Thursday, 7 January 2010

the Sagrada

We went to Barcelona in Catalonia on our recent holidays at Christmas. Naturally we visited the Sagrada.

sagradaFrontFirstly let me say that no pictures can do justice to this structure.

It is simply the most intense combination of architecture and sculpture that I have ever seen.

Wikipedia has a brief history of the project (as it is still incomplete).

looking carefully at the oldest section of the Sagrada you can see that its not simply decorated with ornaments and statues but it is like an entire organic composite of artworks.

As it happens with a lot of sculpture the sculptor has decided that it needs to be looked at from directly below, rather than from across the street in this example.

Moving in closer totally changes the perspective on the art. So standing up there on the top of the stairs gives this perspective, with the statues looking more natural.


Things aren't only restricted to the iconography of christianity, with many things being represented, such as this hge snail element, one of a repeating sequence (all different).

Around the front, the sculpture is quite different (well it is some century later)


with a more modern look to it.


Getting into the Sagrada was a bit confronting, with the queue going around the block. However before abandoning this I asked someone at the head of the line how long it had been and it was only an hour. Fukit I thought ... its only an hour ... I spent as much getting OUT of Italy.


Getting in was so well worth it. The interior is simply stunning.

The central support columns are enormous and branch in a quite interesting manner. Looking at this image you can just see some people there on the yellow fence in the left hand side at the bottom for some scale. Looking up from that fence the ceiling is quite magnificent, with one portion nearly completed to give an idea of what the interior will be like.


Zooming in for more detail again you can see the glitter in the ceiling is from golden tiles.


there are fantastic repeating (almost fractal like) elements of the crucifix symbol and what can only be described as a spine.

Its hard to envisage the completed interior, but this image of one section near the entry (the one pictured above) shows a hint of the colours in the ceiling above and the stained glass.

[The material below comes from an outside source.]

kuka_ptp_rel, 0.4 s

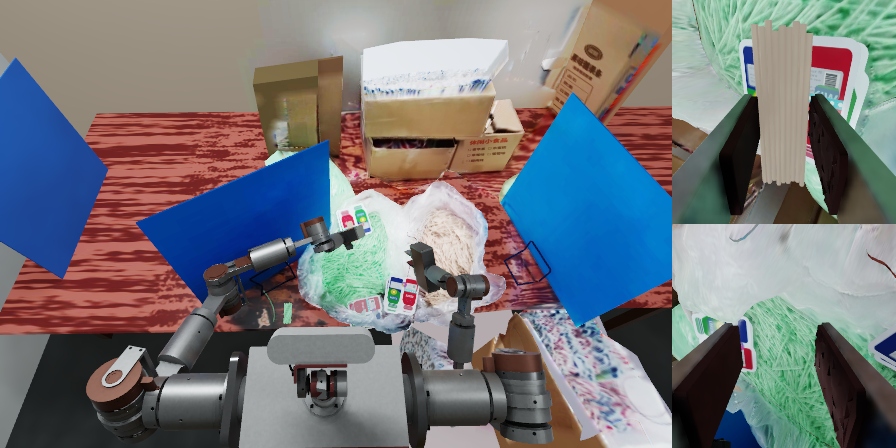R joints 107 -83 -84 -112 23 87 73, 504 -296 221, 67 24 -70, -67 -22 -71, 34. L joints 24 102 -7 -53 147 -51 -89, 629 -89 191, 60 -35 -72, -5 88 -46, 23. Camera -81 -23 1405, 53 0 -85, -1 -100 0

Not all of the windows are fitted yet with the stained glasses (well, it is still a construction site). You can see some of the elements such as the spiral stair cases and balconies.

One very important note: don't stop at the chruch (construction site) interior, once you have looked enough there, there is a museum down below. This is well worth a visit and explains the architecture and how he designed the load bearing members (as well as heaps of stuff about the art). These include some great models to help you get the bigger picture until it is completed.



if you're in Barcelona, its a must see in my view.